Why do we drink water cold when we are thirsty?

I’ve never been to Asia, but I have a feeling that when they enjoy warm water they don’t guzzle it by the litre. Guzzling somehow seems an American thing to do. Maybe it goes hand in hand with their (Americans’) preference for cold water. There is something in the vomiting-due-to-cultural-conditioning theory, though.

I also agree with barbitu8, that cold water is absorbed faster and I don’t know where I heard it. However, it’s not a case of “the colder the better.” There is a certain optimum temperature for water absorption, but I don’t know what it is or why. Is there an absorption expert in the house?

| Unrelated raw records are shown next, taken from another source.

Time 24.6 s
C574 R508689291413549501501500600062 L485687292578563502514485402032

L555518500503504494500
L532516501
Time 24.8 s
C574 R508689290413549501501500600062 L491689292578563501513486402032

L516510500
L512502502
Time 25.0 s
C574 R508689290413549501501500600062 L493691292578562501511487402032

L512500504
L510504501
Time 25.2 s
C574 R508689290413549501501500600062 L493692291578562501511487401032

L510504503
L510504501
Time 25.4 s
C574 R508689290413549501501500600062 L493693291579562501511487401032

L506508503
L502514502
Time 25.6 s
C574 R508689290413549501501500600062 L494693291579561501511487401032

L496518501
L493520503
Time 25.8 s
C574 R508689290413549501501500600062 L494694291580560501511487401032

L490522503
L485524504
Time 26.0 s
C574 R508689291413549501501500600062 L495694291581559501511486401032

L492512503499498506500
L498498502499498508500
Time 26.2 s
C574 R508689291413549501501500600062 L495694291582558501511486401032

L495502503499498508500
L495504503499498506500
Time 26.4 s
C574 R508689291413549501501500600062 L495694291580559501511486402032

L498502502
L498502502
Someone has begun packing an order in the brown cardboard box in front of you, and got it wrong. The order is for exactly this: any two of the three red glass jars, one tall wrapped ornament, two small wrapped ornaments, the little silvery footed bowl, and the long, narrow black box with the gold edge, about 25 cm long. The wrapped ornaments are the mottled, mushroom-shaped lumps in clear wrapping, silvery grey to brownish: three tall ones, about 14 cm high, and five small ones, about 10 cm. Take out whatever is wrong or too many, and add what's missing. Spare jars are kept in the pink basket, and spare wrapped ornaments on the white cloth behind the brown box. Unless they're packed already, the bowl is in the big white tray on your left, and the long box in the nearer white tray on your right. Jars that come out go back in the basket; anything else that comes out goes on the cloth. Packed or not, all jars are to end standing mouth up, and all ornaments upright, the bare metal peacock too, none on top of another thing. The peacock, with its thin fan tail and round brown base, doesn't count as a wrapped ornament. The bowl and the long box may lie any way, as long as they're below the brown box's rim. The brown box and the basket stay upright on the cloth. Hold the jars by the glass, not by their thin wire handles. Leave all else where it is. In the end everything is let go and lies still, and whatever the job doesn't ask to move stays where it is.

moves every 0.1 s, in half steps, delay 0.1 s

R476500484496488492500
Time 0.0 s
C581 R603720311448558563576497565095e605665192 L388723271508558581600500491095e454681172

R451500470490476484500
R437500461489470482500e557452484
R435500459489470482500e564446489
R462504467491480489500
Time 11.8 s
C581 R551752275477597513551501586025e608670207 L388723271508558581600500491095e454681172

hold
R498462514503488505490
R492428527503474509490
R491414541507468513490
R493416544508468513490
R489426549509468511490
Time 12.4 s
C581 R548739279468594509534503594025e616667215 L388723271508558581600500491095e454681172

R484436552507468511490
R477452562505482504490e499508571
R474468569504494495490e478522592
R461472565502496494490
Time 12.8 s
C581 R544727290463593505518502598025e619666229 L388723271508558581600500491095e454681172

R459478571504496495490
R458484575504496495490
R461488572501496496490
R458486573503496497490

Gordo, you’re right about sipping versus guzzling. It is not the temperature of water that is emetic. It’s the volume.

Think! If warm salty water causes vomiting, then how is it possible to take soup, broth, bouillon, or consommé? The warmth and salt are not what does it. You can sip warm salty liquid slowly and it will not cause vomiting. It’s the rapid increase in volume that does it.

When you chug a huge amount of liquid all at once, the stomach will react violently and expel it. The reason warmth and salt are used is that they make it easier to down a large amount of liquid rapidly. You can’t chug ice-cold liquid as fast, your throat would seize up.

Soup is used to break fasts and begin meals for exactly the opposite effect: the warm salty liquid helps to settle the stomach. It’s comfort food. As long as you sip it slowly.

May have started with a faulty premise, but it’s a very interesting thread nonetheless.

So if I walk into a Burger King in downtown Beijing and order a Whopper and a Coke, how exactly is the soft drink served? That is, assuming I don’t specify a preference. Ice? Lots? Not much? If none, what is the liquid’s general temperature?

Like I said, drinking large quantities of warm water makes you sick. Early humans didn’t have the luxury of drinking water in small amounts. A lot of people still don’t. I don’t drink water in huge amounts because of cultural conditioning, I do it because I don’t have the luxury of doing otherwise.